Par un arrêt du 15 octobre 2025, la Cour administrative d’appel de Paris précise le régime juridique des autorisations de recherche sur l’embryon humain. L’autorité administrative compétente a renouvelé une autorisation de recherche portant sur la dérivation de cellules souches embryonnaires humaines au profit d’un institut de santé. Une fondation privée a sollicité l’annulation de cet acte devant le Tribunal administratif de Montreuil qui a rejeté sa demande le 29 novembre 2023. La requérante soutient que la décision contestée manque de motivation et méconnaît le principe de subsidiarité prévu par le code de la santé publique. Le juge d’appel doit déterminer si l’administration est tenue de motiver une telle autorisation et si l’existence d’alternatives scientifiques interdit le recours embryonnaire. La juridiction rejette la requête en estimant que l’acte ne constitue pas une décision individuelle défavorable exigeant une motivation en l’absence de texte spécifique. Elle considère également que la preuve de l’absence d’alternative technique suffisante n’est pas rapportée par les éléments scientifiques produits par la partie requérante. L’analyse de cet arrêt permet d’apprécier la souplesse du cadre procédural biomédical (I) avant d’étudier la mise en œuvre pragmatique du principe de subsidiarité (II).

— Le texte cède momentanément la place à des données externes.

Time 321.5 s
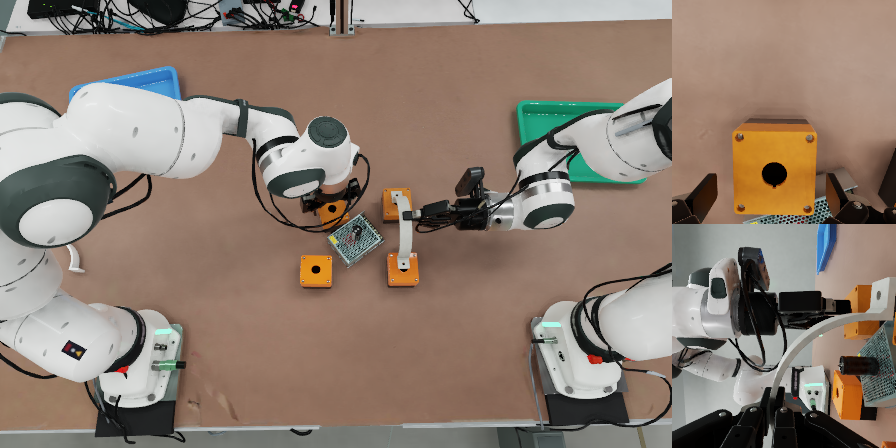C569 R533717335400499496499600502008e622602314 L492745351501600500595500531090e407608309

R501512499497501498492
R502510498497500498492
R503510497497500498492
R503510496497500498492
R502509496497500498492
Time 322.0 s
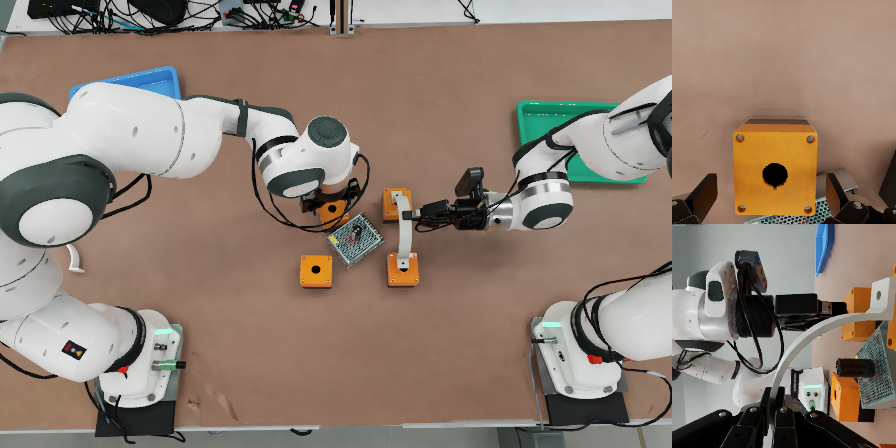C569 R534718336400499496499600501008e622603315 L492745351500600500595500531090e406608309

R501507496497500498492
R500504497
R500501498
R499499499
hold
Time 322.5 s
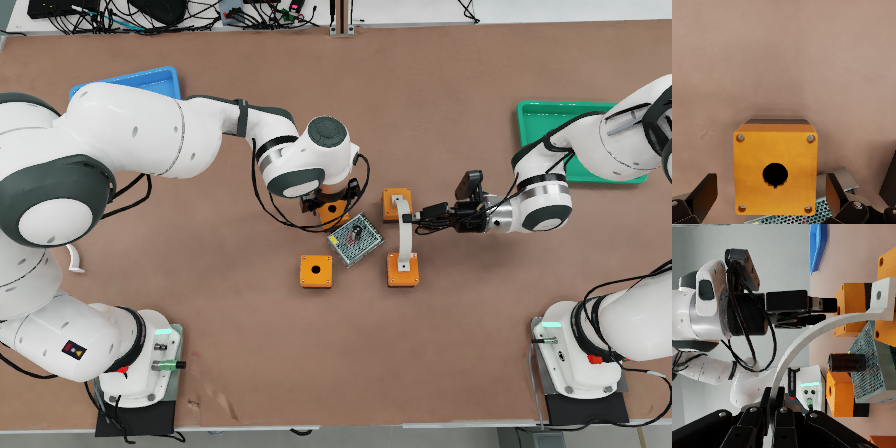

I. La souplesse du cadre procédural relatif aux recherches biomédicales
A. L’exclusion d’une obligation générale de motivation
La Cour administrative d’appel de Paris écarte d’emblée le moyen tiré du défaut de motivation de l’autorisation contestée par la fondation. Elle rappelle que cette décision « n’entre dans aucune des catégories de décisions devant être motivées » selon les dispositions du code des relations publiques. L’acte ne constitue ni une mesure individuelle défavorable ni une dérogation à des règles générales fixées par la loi ou le règlement en vigueur. Le juge souligne qu’aucune disposition textuelle du code de la santé publique n’impose cette formalité aux autorités délivrant de tels protocoles de recherche.

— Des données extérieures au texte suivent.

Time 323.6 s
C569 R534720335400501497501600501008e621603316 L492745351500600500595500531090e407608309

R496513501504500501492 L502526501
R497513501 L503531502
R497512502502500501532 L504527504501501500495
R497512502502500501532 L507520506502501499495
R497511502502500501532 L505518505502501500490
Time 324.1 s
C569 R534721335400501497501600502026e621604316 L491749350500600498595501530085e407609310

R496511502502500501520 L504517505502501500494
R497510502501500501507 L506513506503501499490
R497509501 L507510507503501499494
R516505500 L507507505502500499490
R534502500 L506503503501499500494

B. L’absence d’exigence de précision quant au volume embryonnaire
Ce rejet de l’exigence formelle de motivation s’accompagne d’un refus identique concernant la précision du nombre d’embryons requis pour l’étude. La juridiction administrative rejette cette argumentation en affirmant que « l’obligation d’une telle indication ne résulte d’aucun texte » législatif ou réglementaire applicable. Elle relève néanmoins que le rapport d’instruction mentionnait l’utilisation prévisionnelle d’environ cent embryons, apportant ainsi une information suffisante à l’administration. Cette solution confirme que le contrôle juridictionnel ne porte pas sur le décompte matériel mais sur la justification scientifique globale du projet présenté. La validation de la procédure administrative permet alors au juge de se prononcer sur le respect des conditions de fond de la recherche.

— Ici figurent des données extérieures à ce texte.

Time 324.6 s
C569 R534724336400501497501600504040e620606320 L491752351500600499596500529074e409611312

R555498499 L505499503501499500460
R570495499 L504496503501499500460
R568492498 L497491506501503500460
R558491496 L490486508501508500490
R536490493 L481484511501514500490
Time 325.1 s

II. La mise en œuvre pragmatique du principe de subsidiarité scientifique
A. La consécration du critère de la pertinence scientifique exclusive
L’article L. 2151-5 du code de la santé publique conditionne l’autorisation de recherche à l’absence de toute alternative scientifique au recours à l’embryon. La juridiction précise qu’il appartient à l’autorité administrative de vérifier que ce recours est « différé et limité autant qu’il demeure scientifiquement pertinent ». Elle estime que les publications scientifiques produites par l’appelante ne démontrent pas que les résultats escomptés pourraient être obtenus uniquement par d’autres méthodes. Le juge fait primer l’expertise scientifique nationale sur les simples mentions d’études étrangères invoquées par la fondation pour contester le renouvellement accordé.
B. La validation de la mixité des protocoles de recherche cellulaire
Le protocole litigieux prévoit l’usage conjoint de cellules embryonnaires et de cellules souches pluripotentes induites afin de créer un nouveau modèle de développement. La Cour administrative d’appel de Paris valide cette approche car le but poursuivi consiste précisément à trouver un substitut futur aux embryons humains. L’utilisation de cellules iPS au sein d’une recherche n’interdit donc pas de recourir simultanément à des souches embryonnaires si l’objectif scientifique le justifie. Par cette décision, la juridiction consacre une interprétation réaliste de la loi en protégeant la liberté de la recherche face aux contraintes de subsidiarité.